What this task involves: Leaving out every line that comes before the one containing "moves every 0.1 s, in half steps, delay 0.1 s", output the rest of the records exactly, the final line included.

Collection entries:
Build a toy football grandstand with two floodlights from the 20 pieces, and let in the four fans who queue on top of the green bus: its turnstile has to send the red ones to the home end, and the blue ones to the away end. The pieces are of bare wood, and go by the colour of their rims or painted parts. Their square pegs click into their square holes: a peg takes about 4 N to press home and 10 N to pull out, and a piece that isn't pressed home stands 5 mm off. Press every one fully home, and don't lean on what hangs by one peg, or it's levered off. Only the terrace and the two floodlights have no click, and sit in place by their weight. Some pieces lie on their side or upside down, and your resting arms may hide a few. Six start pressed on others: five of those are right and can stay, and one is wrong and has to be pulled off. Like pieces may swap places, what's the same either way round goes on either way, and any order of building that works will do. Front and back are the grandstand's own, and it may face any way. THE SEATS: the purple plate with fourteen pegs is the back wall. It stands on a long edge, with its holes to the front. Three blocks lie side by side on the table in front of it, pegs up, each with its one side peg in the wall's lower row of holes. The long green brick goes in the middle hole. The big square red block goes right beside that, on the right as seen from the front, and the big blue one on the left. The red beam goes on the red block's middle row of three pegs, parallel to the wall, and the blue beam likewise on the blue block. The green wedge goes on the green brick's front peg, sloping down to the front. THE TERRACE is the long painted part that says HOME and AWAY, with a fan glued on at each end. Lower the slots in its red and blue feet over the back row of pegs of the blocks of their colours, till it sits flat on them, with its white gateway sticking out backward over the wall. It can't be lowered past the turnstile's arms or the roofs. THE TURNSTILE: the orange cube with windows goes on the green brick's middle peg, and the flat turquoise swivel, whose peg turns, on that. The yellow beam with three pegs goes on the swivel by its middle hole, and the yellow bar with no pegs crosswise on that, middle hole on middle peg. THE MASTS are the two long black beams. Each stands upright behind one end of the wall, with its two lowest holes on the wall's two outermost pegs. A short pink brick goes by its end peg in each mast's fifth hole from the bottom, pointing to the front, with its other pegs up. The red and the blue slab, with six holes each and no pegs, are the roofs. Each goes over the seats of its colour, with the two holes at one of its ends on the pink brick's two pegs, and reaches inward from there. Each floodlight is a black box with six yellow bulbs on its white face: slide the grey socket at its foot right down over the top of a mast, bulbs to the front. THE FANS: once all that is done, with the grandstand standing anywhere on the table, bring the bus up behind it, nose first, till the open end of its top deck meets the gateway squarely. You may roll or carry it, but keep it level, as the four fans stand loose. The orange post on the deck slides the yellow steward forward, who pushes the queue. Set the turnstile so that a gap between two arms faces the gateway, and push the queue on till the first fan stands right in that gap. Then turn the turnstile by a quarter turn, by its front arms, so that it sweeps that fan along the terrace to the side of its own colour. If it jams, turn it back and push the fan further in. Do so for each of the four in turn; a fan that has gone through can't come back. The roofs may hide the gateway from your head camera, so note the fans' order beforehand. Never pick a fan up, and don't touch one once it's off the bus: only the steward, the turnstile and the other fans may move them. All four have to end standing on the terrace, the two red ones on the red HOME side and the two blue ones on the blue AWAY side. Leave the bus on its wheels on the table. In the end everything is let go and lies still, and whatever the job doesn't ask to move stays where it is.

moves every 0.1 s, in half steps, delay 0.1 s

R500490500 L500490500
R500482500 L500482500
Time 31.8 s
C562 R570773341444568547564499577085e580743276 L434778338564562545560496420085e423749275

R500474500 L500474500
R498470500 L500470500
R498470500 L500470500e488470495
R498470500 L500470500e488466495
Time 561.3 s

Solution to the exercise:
moves every 0.1 s, in half steps, delay 0.1 s

R500490500 L500490500
R500482500 L500482500
Time 31.8 s
C562 R570773341444568547564499577085e580743276 L434778338564562545560496420085e423749275

R500474500 L500474500
R498470500 L500470500
R498470500 L500470500e488470495
R498470500 L500470500e488466495
Time 561.3 s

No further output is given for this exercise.